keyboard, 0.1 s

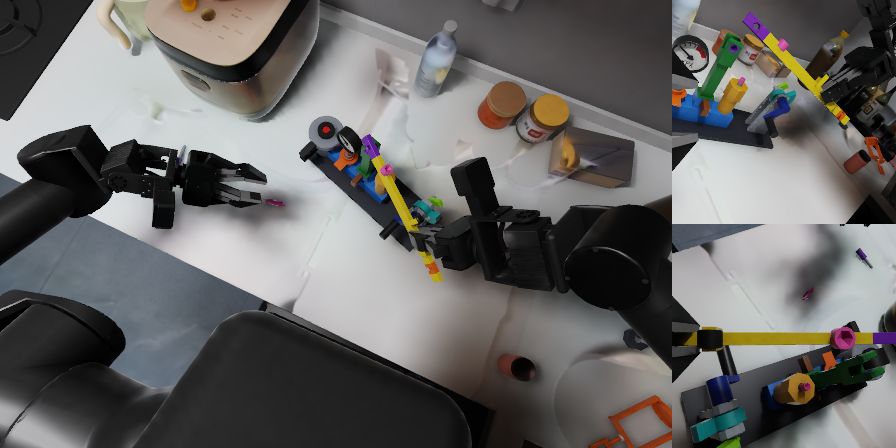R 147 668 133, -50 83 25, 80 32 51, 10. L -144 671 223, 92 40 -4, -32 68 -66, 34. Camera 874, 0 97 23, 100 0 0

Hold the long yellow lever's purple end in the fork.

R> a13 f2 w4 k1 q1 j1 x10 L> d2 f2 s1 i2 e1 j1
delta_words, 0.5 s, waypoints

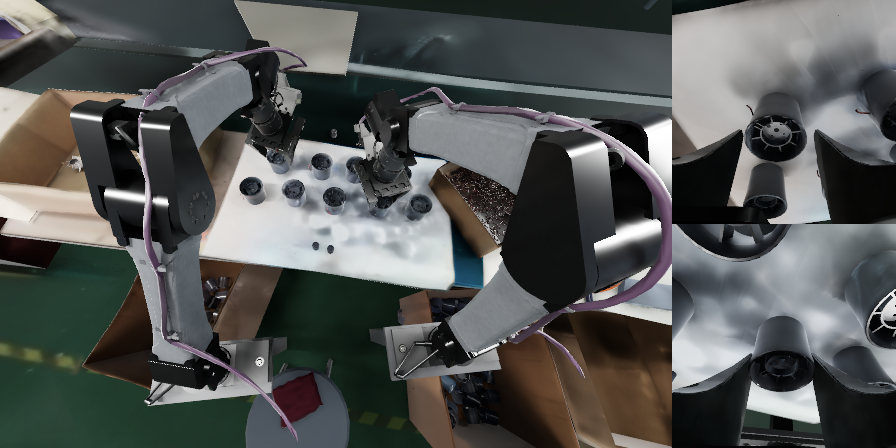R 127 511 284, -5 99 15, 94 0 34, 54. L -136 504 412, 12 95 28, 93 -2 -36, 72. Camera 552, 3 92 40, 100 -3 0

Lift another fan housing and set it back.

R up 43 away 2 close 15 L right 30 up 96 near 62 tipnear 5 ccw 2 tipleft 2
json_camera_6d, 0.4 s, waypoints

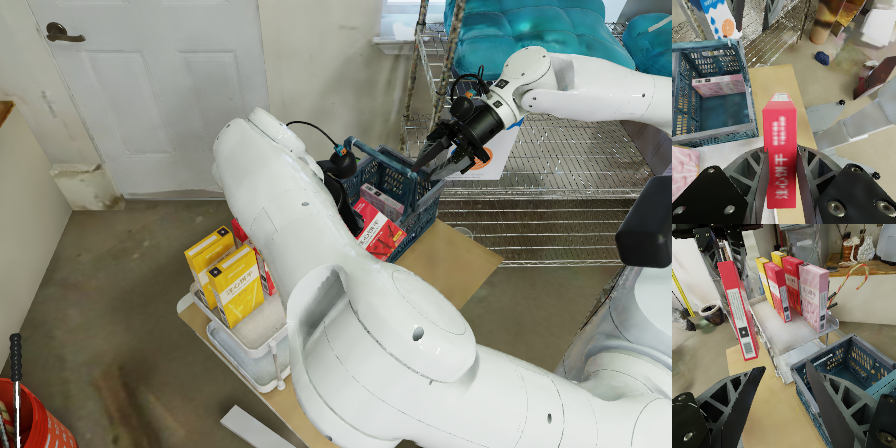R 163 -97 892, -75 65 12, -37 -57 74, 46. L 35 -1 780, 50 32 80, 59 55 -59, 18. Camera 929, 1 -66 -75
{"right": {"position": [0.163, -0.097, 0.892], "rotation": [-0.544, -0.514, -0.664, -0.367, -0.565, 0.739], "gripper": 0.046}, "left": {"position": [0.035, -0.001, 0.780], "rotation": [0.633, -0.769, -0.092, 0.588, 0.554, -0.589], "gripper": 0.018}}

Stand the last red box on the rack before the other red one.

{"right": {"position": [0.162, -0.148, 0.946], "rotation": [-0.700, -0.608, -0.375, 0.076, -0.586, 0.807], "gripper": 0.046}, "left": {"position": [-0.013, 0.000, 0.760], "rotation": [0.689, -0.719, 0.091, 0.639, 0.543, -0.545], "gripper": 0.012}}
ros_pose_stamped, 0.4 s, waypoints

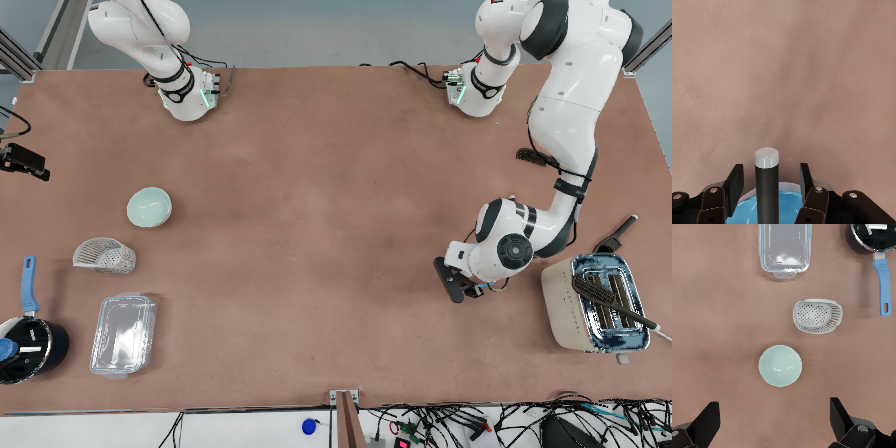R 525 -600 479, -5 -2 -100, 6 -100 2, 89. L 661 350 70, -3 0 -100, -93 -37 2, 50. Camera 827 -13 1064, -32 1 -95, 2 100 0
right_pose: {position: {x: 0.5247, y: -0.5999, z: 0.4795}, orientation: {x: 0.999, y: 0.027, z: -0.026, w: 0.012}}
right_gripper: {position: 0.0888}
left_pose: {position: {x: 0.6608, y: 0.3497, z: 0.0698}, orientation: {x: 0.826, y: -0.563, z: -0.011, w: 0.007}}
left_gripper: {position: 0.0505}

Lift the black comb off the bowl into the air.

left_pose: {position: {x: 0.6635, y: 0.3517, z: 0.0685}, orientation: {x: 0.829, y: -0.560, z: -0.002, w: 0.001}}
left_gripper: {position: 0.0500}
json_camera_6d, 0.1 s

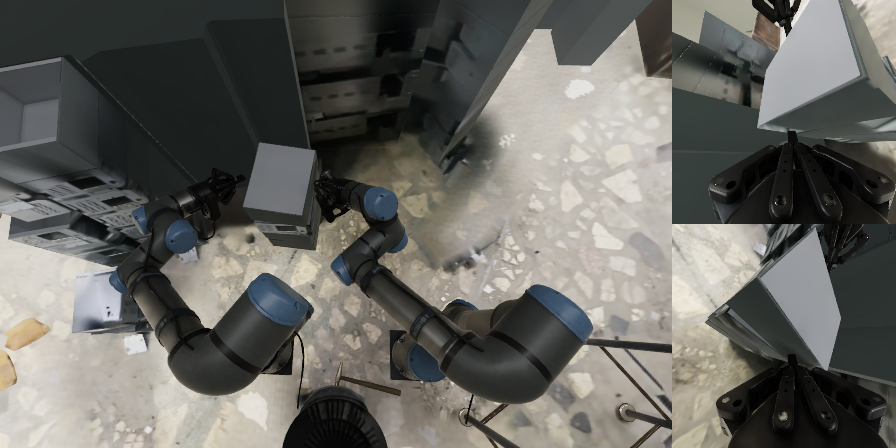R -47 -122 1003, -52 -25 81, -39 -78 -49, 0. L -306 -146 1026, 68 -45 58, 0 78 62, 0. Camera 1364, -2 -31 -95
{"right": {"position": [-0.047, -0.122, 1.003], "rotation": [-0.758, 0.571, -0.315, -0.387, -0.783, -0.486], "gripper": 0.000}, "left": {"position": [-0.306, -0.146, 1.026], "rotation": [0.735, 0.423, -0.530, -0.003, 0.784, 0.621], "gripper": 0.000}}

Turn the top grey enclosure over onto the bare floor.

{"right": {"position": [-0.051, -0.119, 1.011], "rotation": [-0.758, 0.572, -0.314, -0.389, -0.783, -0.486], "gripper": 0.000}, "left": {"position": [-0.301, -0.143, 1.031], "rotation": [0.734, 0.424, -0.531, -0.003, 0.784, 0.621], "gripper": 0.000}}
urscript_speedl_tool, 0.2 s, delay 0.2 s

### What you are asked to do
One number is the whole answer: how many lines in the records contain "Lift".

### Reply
2